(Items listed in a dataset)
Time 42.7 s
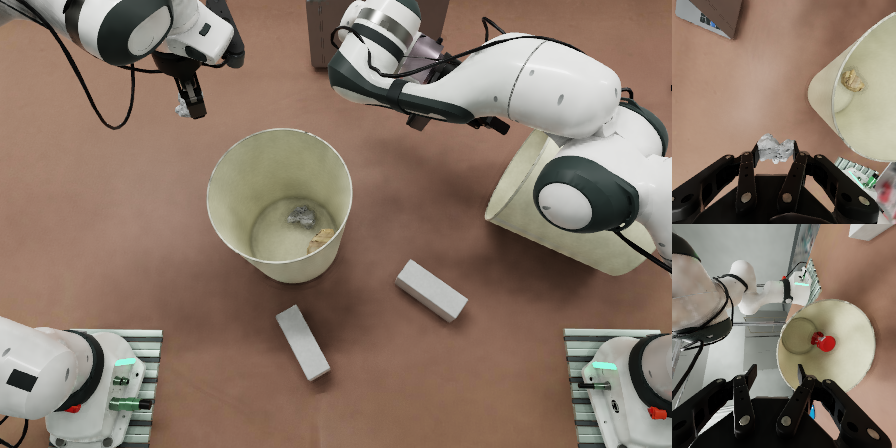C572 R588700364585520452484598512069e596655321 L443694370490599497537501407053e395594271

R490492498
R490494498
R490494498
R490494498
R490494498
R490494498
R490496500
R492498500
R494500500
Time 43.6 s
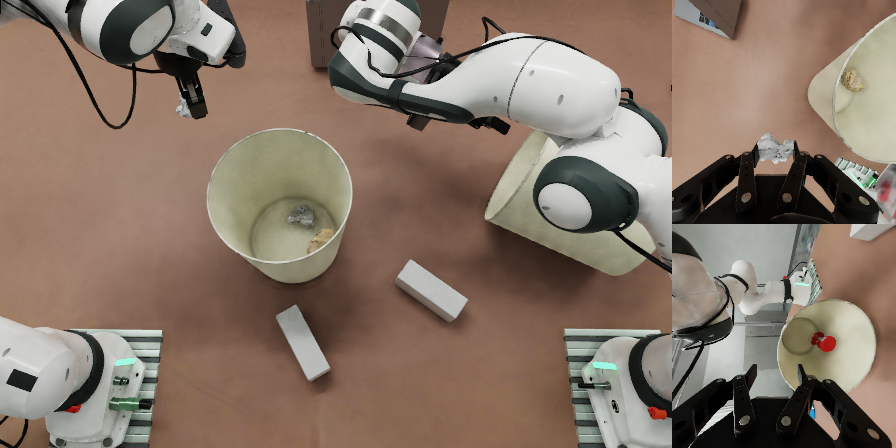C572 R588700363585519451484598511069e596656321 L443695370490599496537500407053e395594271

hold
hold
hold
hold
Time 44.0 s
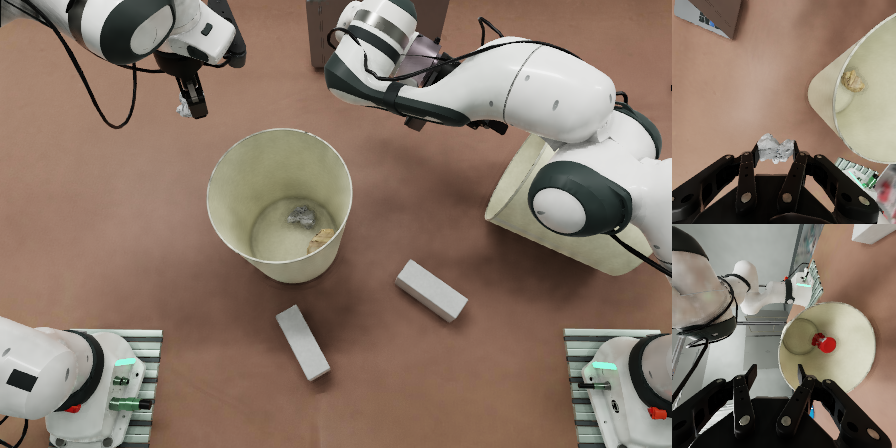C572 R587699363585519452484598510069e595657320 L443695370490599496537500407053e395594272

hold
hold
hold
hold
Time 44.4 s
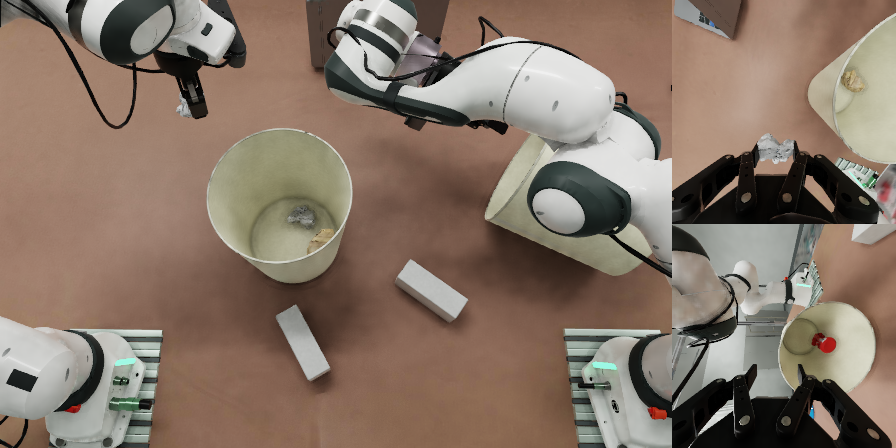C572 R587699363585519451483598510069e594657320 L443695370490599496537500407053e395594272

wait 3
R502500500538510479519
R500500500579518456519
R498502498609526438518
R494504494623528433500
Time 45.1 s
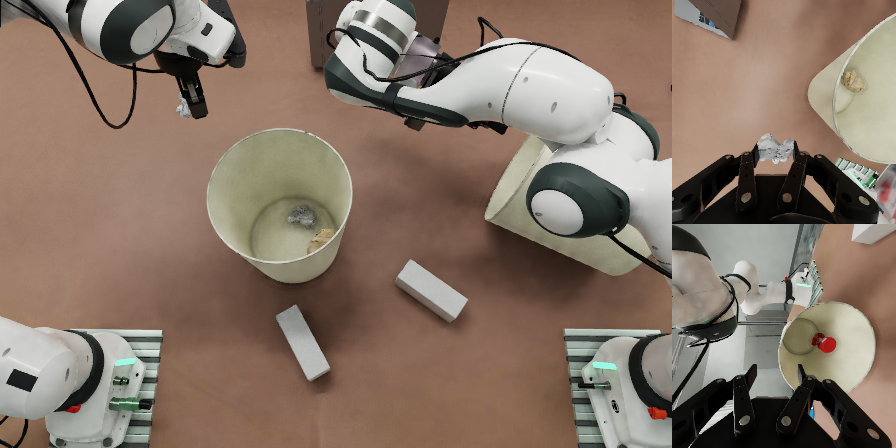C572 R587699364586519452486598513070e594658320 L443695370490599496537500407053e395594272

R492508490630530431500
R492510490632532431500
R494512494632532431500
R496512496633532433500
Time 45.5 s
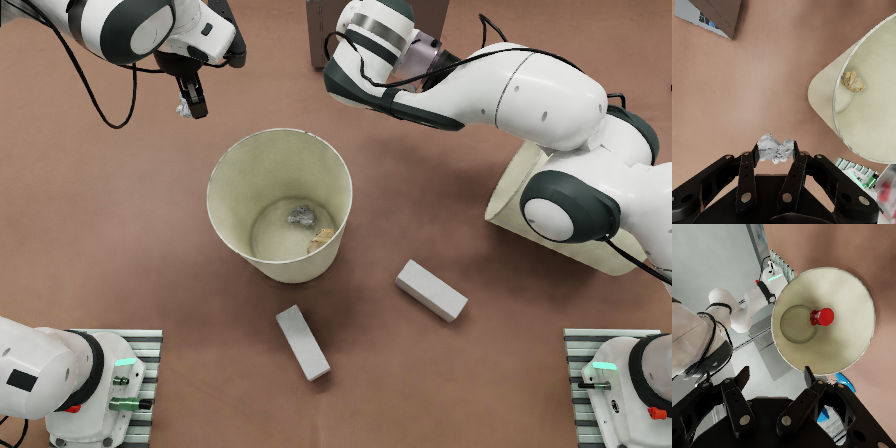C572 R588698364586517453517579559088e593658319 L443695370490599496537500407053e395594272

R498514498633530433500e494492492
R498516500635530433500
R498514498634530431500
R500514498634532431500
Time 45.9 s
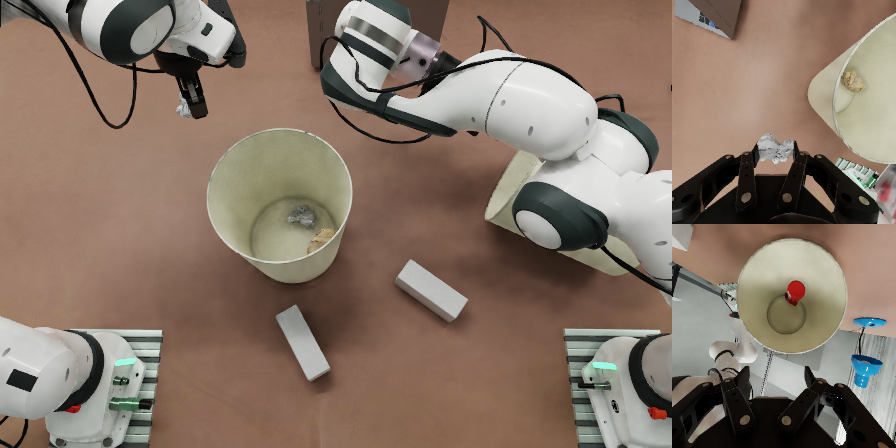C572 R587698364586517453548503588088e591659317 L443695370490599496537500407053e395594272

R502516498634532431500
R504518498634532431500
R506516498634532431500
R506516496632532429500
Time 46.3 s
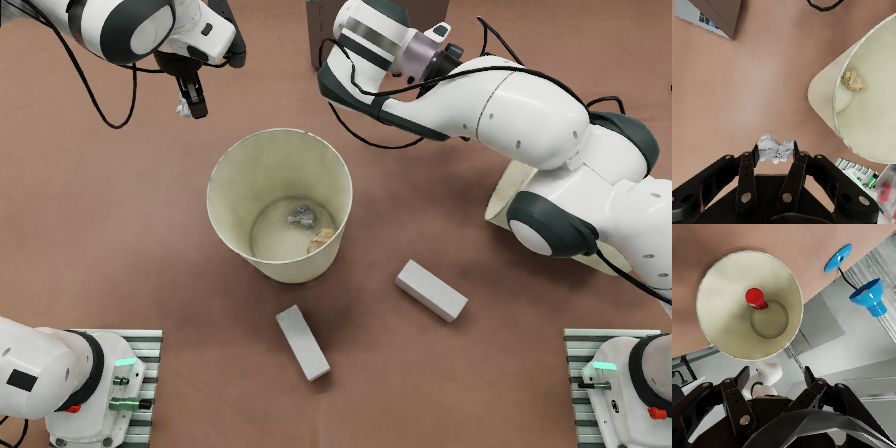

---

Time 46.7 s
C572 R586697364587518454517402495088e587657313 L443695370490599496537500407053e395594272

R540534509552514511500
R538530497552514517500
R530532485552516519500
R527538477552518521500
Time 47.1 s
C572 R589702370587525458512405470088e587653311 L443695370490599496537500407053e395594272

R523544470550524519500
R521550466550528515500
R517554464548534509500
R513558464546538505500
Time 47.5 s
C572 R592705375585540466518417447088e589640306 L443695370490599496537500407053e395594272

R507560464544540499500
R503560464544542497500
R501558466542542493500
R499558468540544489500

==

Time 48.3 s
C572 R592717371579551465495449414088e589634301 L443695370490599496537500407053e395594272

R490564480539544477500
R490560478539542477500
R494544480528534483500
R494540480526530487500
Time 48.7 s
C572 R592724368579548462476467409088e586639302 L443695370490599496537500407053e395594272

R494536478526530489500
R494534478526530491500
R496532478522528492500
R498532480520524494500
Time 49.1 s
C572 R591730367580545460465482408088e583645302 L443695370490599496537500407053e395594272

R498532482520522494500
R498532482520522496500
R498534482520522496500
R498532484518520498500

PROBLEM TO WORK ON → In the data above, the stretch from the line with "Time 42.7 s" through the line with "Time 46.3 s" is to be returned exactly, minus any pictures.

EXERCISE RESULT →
Time 42.7 s
C572 R588700364585520452484598512069e596655321 L443694370490599497537501407053e395594271

R490492498
R490494498
R490494498
R490494498
R490494498
R490494498
R490496500
R492498500
R494500500
Time 43.6 s
C572 R588700363585519451484598511069e596656321 L443695370490599496537500407053e395594271

hold
hold
hold
hold
Time 44.0 s
C572 R587699363585519452484598510069e595657320 L443695370490599496537500407053e395594272

hold
hold
hold
hold
Time 44.4 s
C572 R587699363585519451483598510069e594657320 L443695370490599496537500407053e395594272

wait 3
R502500500538510479519
R500500500579518456519
R498502498609526438518
R494504494623528433500
Time 45.1 s
C572 R587699364586519452486598513070e594658320 L443695370490599496537500407053e395594272

R492508490630530431500
R492510490632532431500
R494512494632532431500
R496512496633532433500
Time 45.5 s
C572 R588698364586517453517579559088e593658319 L443695370490599496537500407053e395594272

R498514498633530433500e494492492
R498516500635530433500
R498514498634530431500
R500514498634532431500
Time 45.9 s
C572 R587698364586517453548503588088e591659317 L443695370490599496537500407053e395594272

R502516498634532431500
R504518498634532431500
R506516498634532431500
R506516496632532429500
Time 46.3 s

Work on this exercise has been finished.